Quizá deambula por esas calles que barre el viento, o por las de su barrio, rondando indecisa la torre y sus ventanas iluminadas, alguna iglesia todavía abierta, un banco solitario en algún parque, mientras acumula energías. Pruebas a imaginarla llegando a su casa y reanudando, silenciosa y derrotada, su vida familiar y parroquial: obtienes un cuadro deprimente. De nuevo en la habitación, fumando frente a la ventana o tumbado en la cama, dudas entre esperar o echarte a la calle. Pero ¿adónde ir? Te lo estás preguntando todavía cuando en la plaza Lesseps te precipitas de cabeza al taxi después de disputárselo ignominiosamente a una anciana, y veinte minutos más tarde te ves recorriendo tontamente y sin esperanza algunos lugares que ellos frecuentaban: el bar del callejón esquina Princesa, las terrazas del paseo de Colón frente a la estación de Francia, Santa María del Mar, las Ramblas… Tiempo perdido. A la medianoche, al volver a la pensión, resulta que Salvador Vilella ha llamado varias veces. No tarda en hacerlo nuevamente: «¿Alguna novedad, Paco?», voz de ejecutivo ya, segura, solvente, metálica, demasiado próxima. «Hemos pensado… Oye, mira, hemos pensado que si está contigo en plan de confidencias, pues muy bien, pero dilo, caray, al menos su madre se quedará tranquila…». Decides esperar un poco más, quizá solamente para testificar cómo al fin se desinfla esa voz, cómo desciende del púlpito: «En serio, va, qué podríamos hacer… Y eso que le has dicho a Nuria, Paco, ¿es verdad?». «Sí». Después de una breve pausa, como si hablara consigo mismo y sin que apenas se le oiga: «Hosti, hosti», murmura, y luego en voz alta: «Que conste que todavía no se lo hemos dicho a sus padres, ¿eh?… ¿Me oyes? ¿Me oyes, Paco…? Paco…». Cuelgas.

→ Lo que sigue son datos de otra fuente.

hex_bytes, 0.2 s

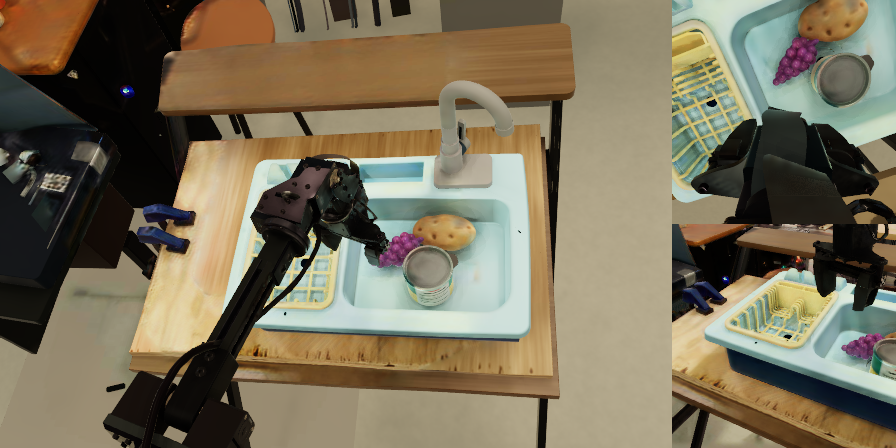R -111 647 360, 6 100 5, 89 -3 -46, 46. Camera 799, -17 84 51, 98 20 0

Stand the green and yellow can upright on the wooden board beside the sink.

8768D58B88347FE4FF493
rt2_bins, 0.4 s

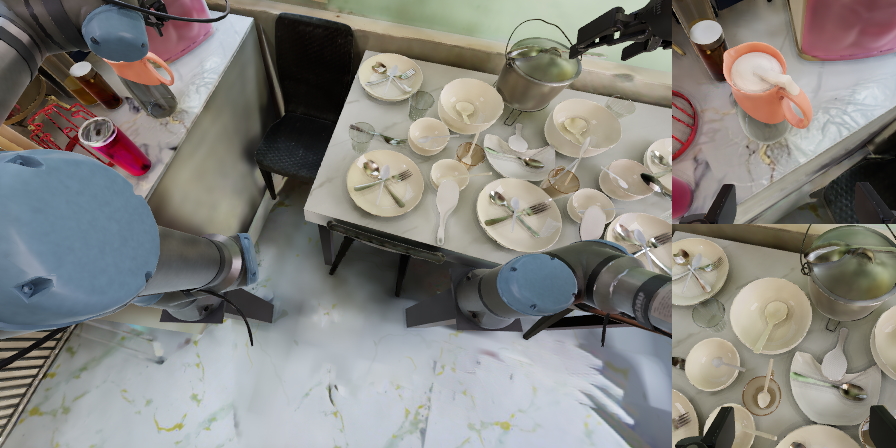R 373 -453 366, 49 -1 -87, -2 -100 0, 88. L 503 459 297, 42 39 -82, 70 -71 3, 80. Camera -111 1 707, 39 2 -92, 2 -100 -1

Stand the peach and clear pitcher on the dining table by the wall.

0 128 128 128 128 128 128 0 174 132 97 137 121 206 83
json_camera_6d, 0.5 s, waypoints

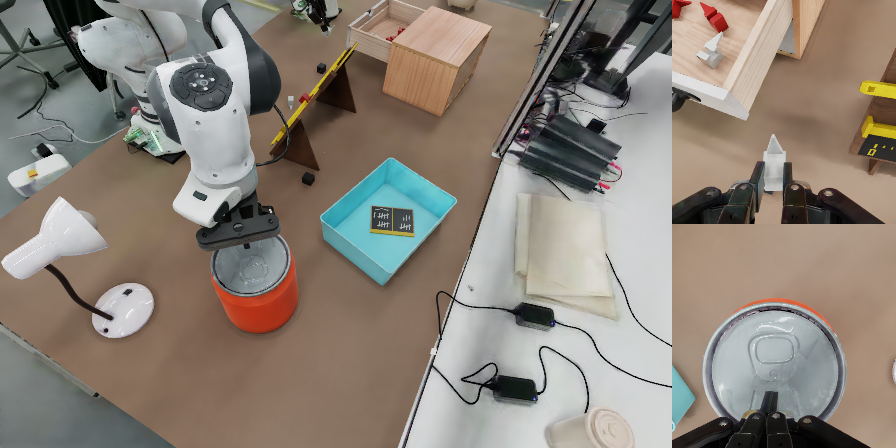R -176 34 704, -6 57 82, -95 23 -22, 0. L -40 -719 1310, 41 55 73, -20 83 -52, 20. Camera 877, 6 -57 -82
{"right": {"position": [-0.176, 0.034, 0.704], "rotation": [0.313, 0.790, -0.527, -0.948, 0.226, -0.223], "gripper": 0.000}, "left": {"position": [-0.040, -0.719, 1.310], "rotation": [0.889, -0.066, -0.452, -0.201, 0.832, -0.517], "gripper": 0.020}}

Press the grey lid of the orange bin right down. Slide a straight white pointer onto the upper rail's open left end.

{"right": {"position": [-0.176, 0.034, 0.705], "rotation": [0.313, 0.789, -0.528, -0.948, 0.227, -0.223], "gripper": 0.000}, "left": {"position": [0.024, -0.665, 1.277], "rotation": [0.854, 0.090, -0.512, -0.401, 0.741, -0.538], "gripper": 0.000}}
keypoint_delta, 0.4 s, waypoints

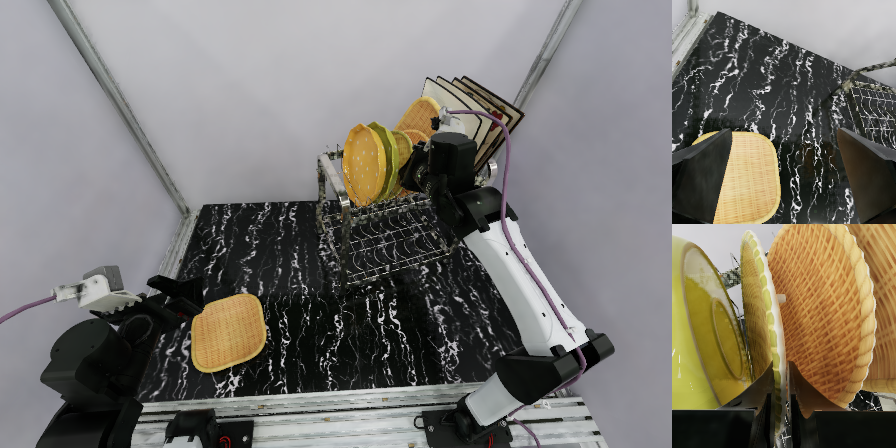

Qué otra cosa puedes hacer: tumbado en la cama, vestido y con la luz encendida, el oído atento al timbre de la calle y del teléfono. Mucho más tarde la fatiga y el sueño te vencen, y te sobresalta una ardiente, rabiosa mordedura en los dedos, la brasa del cigarrillo. Es más de la una cuando te parece oír llamar suavemente a la ventana. Te incorporas. La llamada ha sido tan débil que bien pudieras haberla soñado. La pensión se halla sumida en el silencio, vuelves a la cama, la mano tantea los cigarrillos… Y otra vez, con la misma timidez de antes, con el mismo sobresalto fugaz: se diría las alas de un pájaro prisionero entre la persiana y el cristal. Abres la ventana: nadie. El viento arranca un siseo de hojas en el jardincillo del General San Martín, más allá las farolas del puente de Vallcarca hacen guiños en la noche, y a lo lejos parpadean amodorradas las luces expiatorias del Tibidabo, con la gran imagen del Sagrado Corazón, siempre con los brazos abiertos a la ciudad. Le habrías dicho que se quedara a dormir aquí si de momento no deseaba ir a su casa, que mañana sería otro día… Más tarde, mientras enciendes un cigarrillo, te parece distinguir una sombra extrañamente inmóvil (demasiado para ser humana) en el puente, y piensas: este camino también la lleva a su casa.